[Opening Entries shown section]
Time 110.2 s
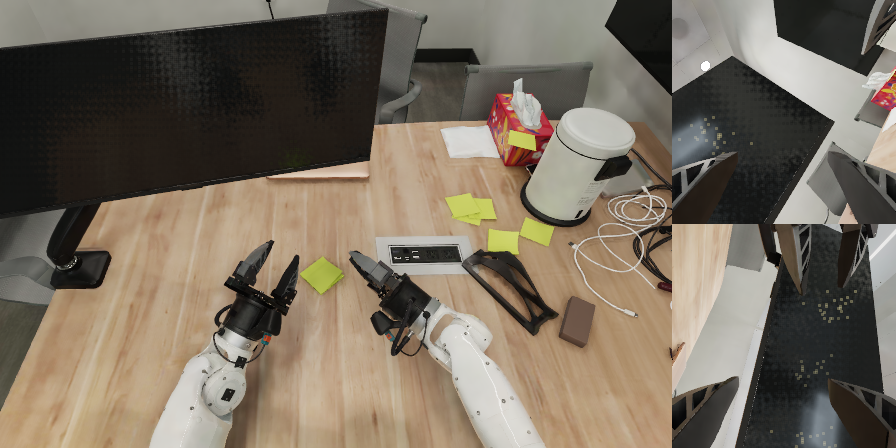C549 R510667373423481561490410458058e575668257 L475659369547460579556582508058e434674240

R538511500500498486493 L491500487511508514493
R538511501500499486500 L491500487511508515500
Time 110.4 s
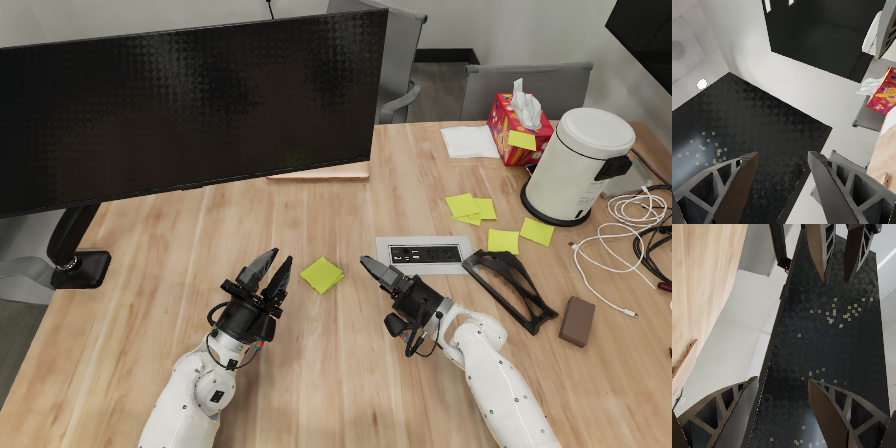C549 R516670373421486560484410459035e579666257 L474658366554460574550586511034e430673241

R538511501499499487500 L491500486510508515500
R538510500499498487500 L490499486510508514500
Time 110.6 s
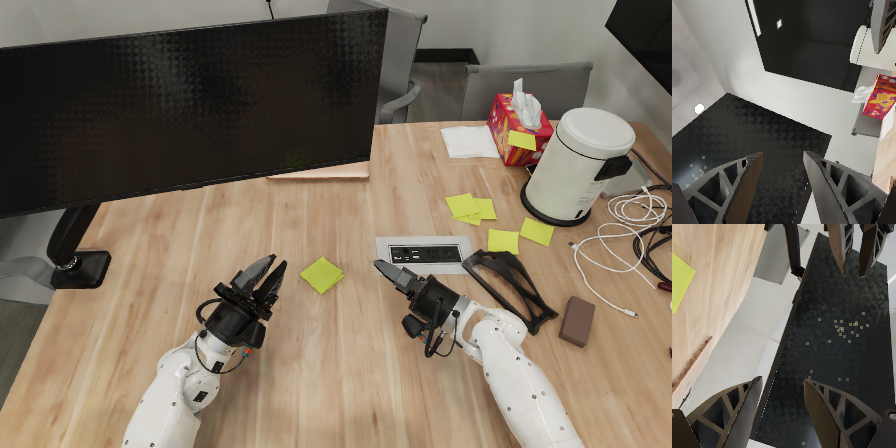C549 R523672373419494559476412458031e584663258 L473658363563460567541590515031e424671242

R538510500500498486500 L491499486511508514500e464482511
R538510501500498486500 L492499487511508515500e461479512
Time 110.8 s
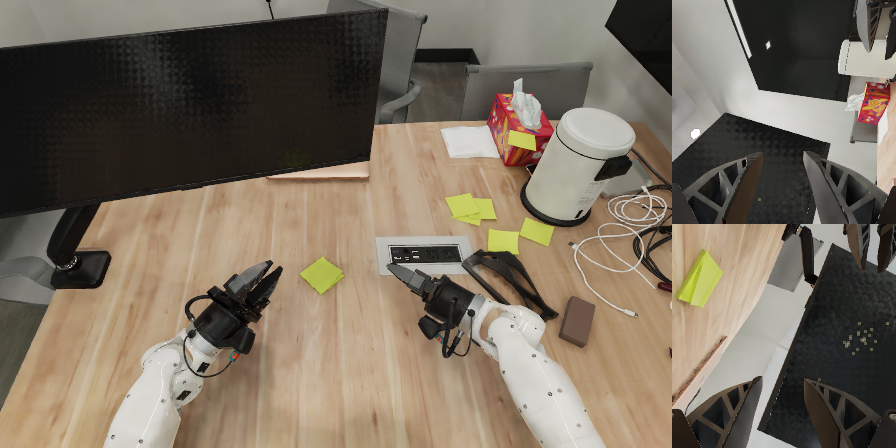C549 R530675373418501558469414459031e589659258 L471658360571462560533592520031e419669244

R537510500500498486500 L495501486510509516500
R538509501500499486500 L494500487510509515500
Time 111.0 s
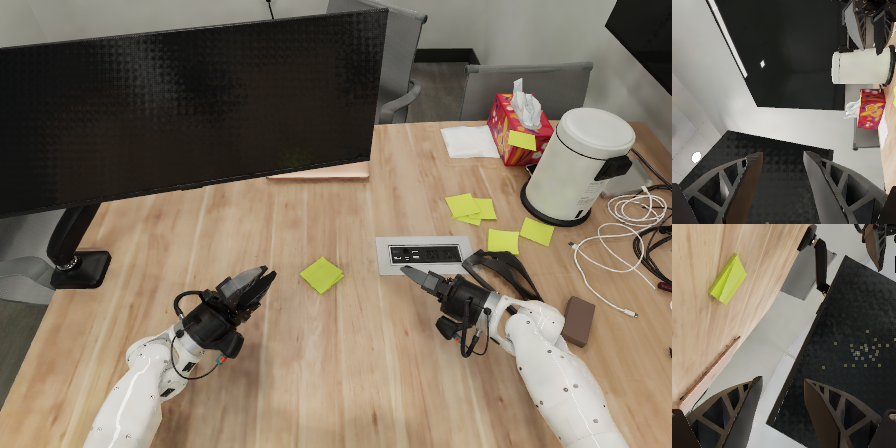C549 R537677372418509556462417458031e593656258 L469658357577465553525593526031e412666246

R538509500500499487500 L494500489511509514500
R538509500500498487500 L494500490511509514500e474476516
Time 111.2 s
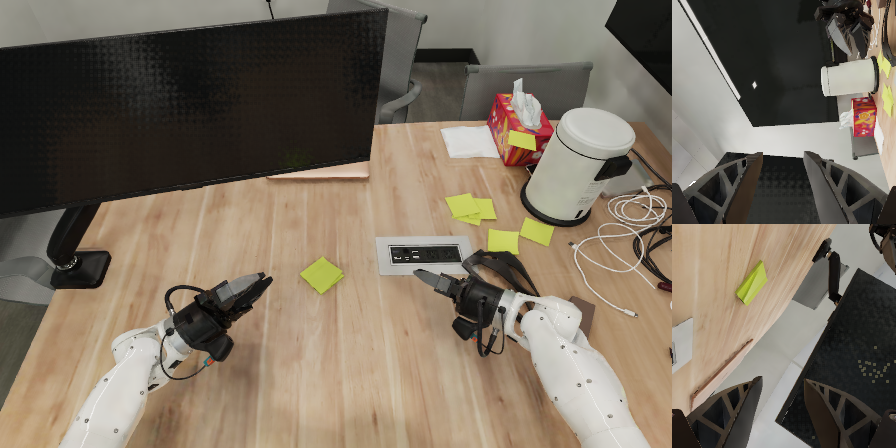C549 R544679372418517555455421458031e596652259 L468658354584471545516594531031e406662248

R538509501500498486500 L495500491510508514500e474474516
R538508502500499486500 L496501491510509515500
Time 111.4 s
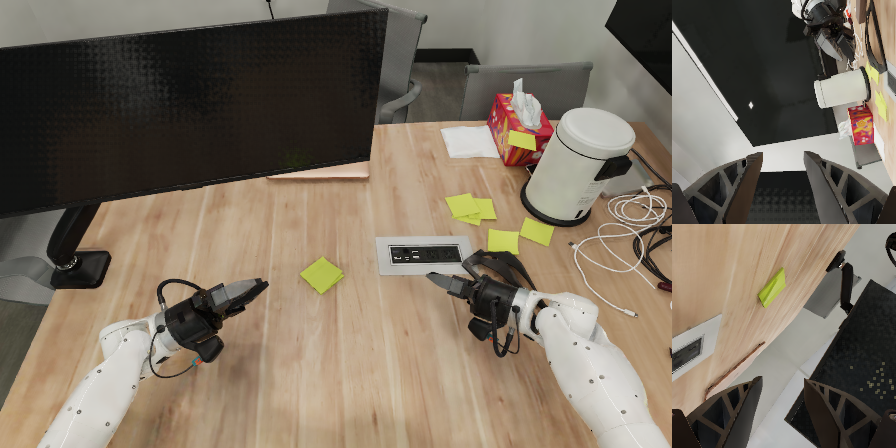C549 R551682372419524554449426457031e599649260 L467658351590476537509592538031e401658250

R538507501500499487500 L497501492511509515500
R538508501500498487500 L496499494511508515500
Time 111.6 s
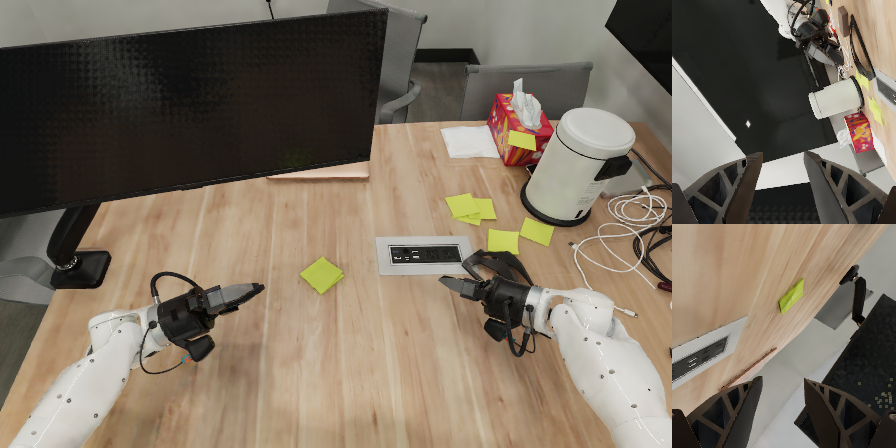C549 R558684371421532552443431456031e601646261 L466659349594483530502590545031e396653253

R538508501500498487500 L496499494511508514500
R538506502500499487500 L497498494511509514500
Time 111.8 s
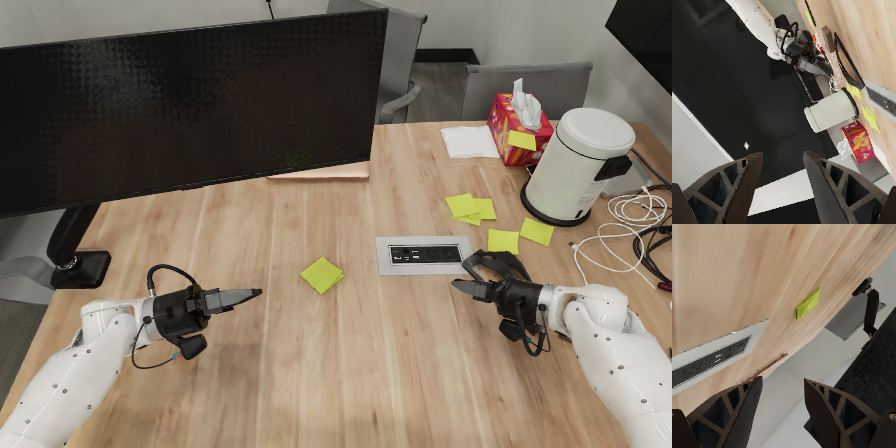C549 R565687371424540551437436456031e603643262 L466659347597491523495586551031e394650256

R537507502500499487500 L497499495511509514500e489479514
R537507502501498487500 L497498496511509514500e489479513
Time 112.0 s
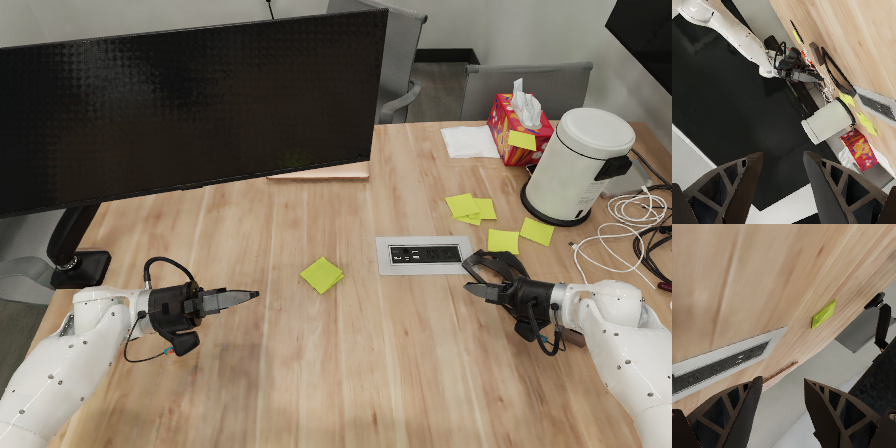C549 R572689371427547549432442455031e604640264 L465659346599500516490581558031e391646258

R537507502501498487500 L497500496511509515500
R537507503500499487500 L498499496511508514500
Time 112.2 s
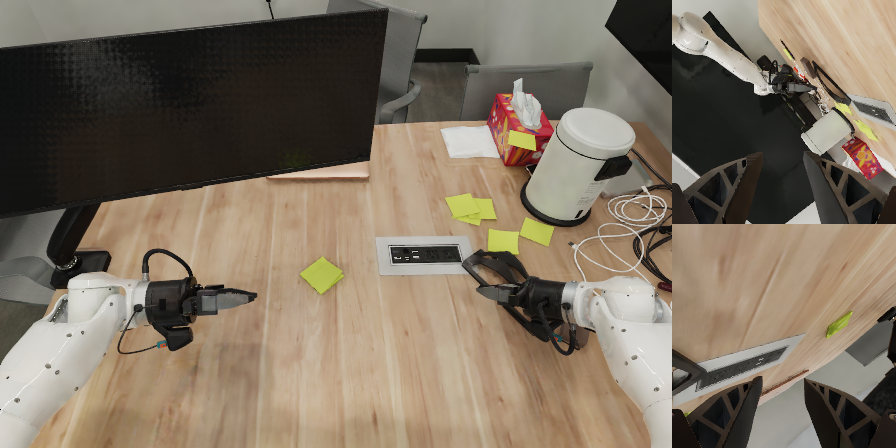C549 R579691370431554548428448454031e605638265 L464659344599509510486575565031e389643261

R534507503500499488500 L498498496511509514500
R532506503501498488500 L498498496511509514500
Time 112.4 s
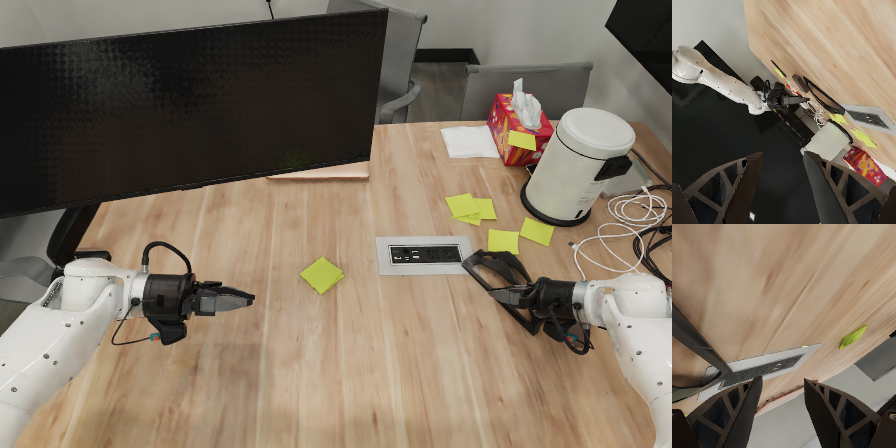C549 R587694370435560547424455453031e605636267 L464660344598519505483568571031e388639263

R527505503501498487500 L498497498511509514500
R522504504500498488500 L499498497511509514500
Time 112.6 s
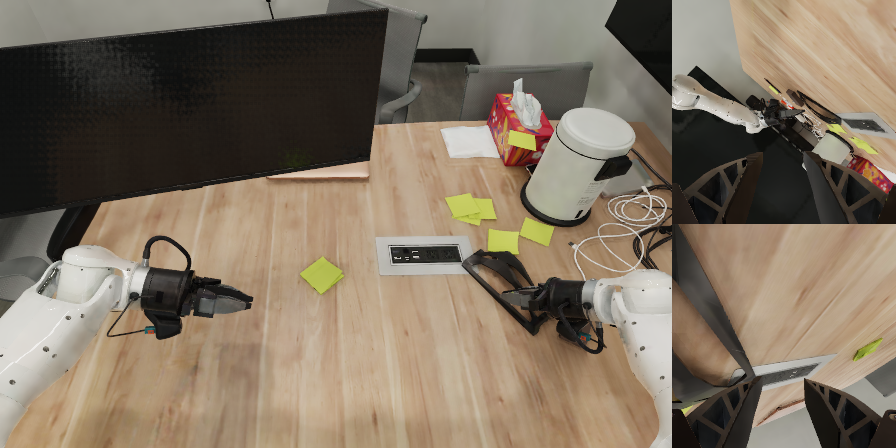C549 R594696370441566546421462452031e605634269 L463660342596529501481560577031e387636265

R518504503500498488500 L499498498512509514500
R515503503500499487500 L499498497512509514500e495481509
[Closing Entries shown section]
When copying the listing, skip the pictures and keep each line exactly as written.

Time 110.2 s
C549 R510667373423481561490410458058e575668257 L475659369547460579556582508058e434674240

R538511500500498486493 L491500487511508514493
R538511501500499486500 L491500487511508515500
Time 110.4 s
C549 R516670373421486560484410459035e579666257 L474658366554460574550586511034e430673241

R538511501499499487500 L491500486510508515500
R538510500499498487500 L490499486510508514500
Time 110.6 s
C549 R523672373419494559476412458031e584663258 L473658363563460567541590515031e424671242

R538510500500498486500 L491499486511508514500e464482511
R538510501500498486500 L492499487511508515500e461479512
Time 110.8 s
C549 R530675373418501558469414459031e589659258 L471658360571462560533592520031e419669244

R537510500500498486500 L495501486510509516500
R538509501500499486500 L494500487510509515500
Time 111.0 s
C549 R537677372418509556462417458031e593656258 L469658357577465553525593526031e412666246

R538509500500499487500 L494500489511509514500
R538509500500498487500 L494500490511509514500e474476516
Time 111.2 s
C549 R544679372418517555455421458031e596652259 L468658354584471545516594531031e406662248

R538509501500498486500 L495500491510508514500e474474516
R538508502500499486500 L496501491510509515500
Time 111.4 s
C549 R551682372419524554449426457031e599649260 L467658351590476537509592538031e401658250

R538507501500499487500 L497501492511509515500
R538508501500498487500 L496499494511508515500
Time 111.6 s
C549 R558684371421532552443431456031e601646261 L466659349594483530502590545031e396653253

R538508501500498487500 L496499494511508514500
R538506502500499487500 L497498494511509514500
Time 111.8 s
C549 R565687371424540551437436456031e603643262 L466659347597491523495586551031e394650256

R537507502500499487500 L497499495511509514500e489479514
R537507502501498487500 L497498496511509514500e489479513
Time 112.0 s
C549 R572689371427547549432442455031e604640264 L465659346599500516490581558031e391646258

R537507502501498487500 L497500496511509515500
R537507503500499487500 L498499496511508514500
Time 112.2 s
C549 R579691370431554548428448454031e605638265 L464659344599509510486575565031e389643261

R534507503500499488500 L498498496511509514500
R532506503501498488500 L498498496511509514500
Time 112.4 s
C549 R587694370435560547424455453031e605636267 L464660344598519505483568571031e388639263

R527505503501498487500 L498497498511509514500
R522504504500498488500 L499498497511509514500
Time 112.6 s
C549 R594696370441566546421462452031e605634269 L463660342596529501481560577031e387636265

R518504503500498488500 L499498498512509514500
R515503503500499487500 L499498497512509514500e495481509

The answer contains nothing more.